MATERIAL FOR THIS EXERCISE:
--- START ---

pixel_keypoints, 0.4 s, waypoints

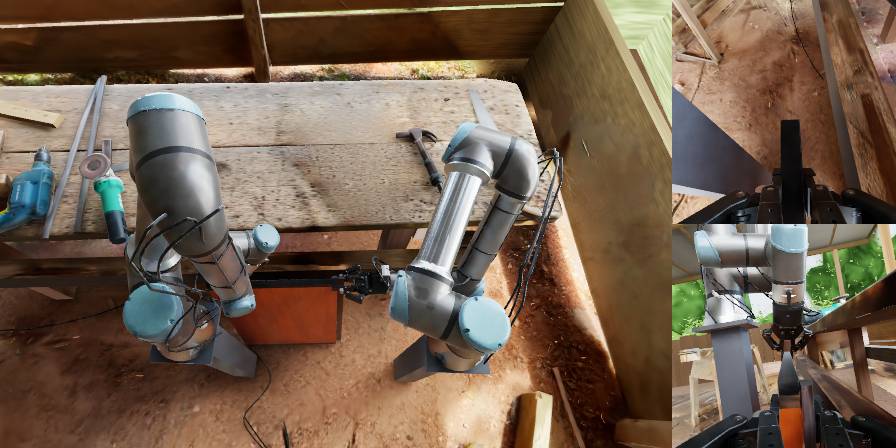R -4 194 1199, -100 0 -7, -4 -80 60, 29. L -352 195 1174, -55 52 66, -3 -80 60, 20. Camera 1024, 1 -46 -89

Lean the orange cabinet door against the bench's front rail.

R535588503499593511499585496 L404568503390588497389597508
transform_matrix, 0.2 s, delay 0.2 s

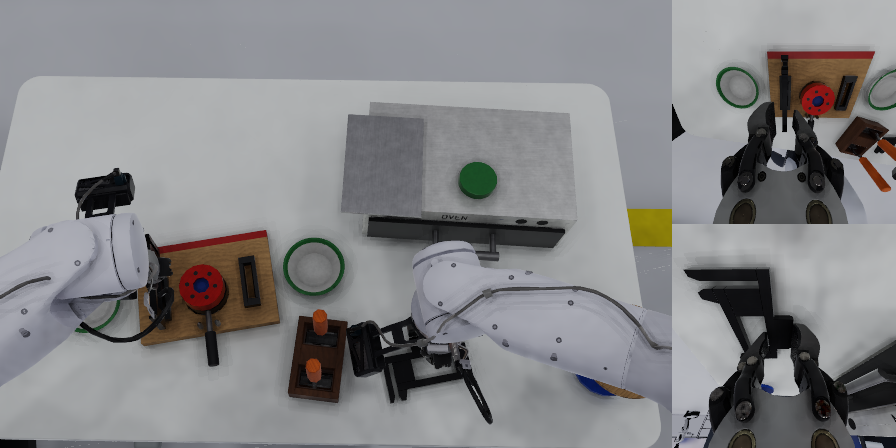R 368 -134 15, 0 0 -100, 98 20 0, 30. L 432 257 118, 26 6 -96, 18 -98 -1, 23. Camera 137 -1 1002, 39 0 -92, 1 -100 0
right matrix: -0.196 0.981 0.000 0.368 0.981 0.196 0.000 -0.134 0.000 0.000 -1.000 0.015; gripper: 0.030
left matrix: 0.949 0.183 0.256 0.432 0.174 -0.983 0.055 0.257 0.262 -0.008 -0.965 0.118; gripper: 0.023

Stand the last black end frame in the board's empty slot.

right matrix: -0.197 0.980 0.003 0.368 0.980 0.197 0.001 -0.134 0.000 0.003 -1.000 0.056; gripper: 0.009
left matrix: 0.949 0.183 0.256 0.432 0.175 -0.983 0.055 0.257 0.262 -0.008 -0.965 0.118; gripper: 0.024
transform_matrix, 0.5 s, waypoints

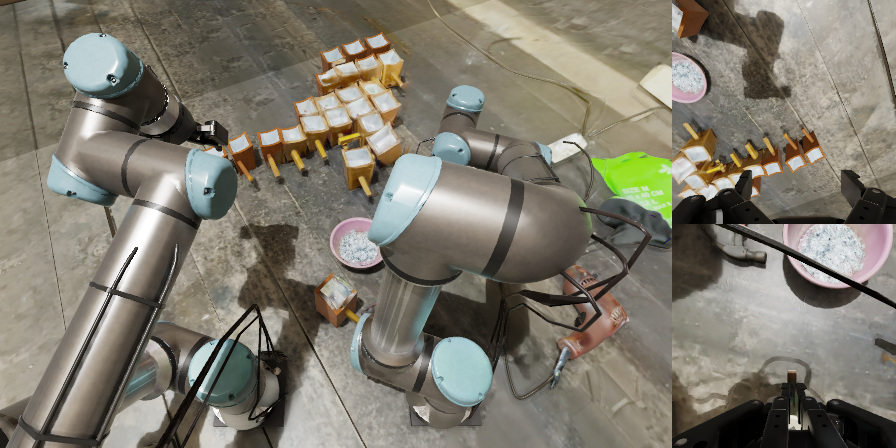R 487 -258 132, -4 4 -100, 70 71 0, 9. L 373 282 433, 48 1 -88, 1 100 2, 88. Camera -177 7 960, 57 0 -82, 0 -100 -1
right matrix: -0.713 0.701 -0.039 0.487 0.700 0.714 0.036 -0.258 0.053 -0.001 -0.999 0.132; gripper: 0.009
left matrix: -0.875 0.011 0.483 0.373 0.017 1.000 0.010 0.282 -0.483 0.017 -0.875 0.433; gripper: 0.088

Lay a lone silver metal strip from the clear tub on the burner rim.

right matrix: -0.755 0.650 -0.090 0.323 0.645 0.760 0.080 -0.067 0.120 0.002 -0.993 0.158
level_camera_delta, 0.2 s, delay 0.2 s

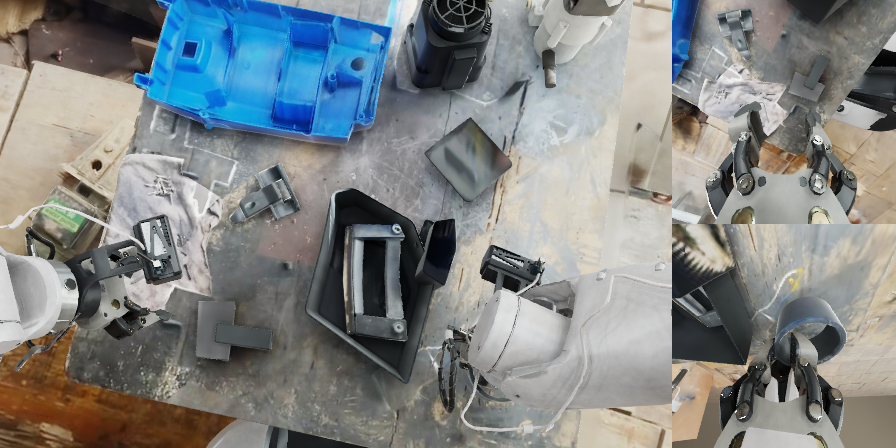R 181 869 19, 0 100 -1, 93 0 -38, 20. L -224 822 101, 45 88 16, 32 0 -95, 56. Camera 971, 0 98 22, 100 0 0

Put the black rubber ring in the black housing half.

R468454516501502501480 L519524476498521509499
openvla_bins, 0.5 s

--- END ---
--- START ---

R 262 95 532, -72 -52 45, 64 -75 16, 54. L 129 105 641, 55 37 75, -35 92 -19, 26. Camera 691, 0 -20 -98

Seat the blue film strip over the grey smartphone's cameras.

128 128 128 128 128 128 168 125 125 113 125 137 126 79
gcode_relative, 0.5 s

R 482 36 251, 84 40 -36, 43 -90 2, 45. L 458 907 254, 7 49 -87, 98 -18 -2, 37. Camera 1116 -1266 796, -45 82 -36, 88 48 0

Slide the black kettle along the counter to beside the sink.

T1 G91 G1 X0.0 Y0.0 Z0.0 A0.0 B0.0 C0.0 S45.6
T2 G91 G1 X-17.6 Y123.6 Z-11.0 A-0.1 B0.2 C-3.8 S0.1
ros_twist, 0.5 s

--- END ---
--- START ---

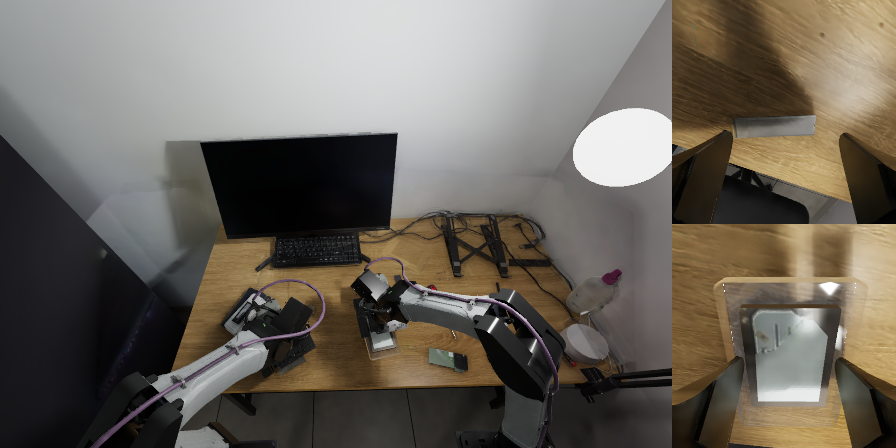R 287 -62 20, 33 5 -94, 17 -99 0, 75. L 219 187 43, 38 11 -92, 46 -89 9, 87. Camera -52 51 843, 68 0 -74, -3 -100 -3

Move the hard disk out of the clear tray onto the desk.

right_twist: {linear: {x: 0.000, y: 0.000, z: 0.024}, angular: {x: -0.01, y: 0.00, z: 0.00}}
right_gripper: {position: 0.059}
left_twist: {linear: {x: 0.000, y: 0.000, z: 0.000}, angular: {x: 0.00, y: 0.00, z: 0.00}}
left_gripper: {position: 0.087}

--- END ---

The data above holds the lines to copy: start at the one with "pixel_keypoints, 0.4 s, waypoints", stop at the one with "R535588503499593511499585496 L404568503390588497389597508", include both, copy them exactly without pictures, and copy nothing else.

pixel_keypoints, 0.4 s, waypoints

R -4 194 1199, -100 0 -7, -4 -80 60, 29. L -352 195 1174, -55 52 66, -3 -80 60, 20. Camera 1024, 1 -46 -89

Lean the orange cabinet door against the bench's front rail.

R535588503499593511499585496 L404568503390588497389597508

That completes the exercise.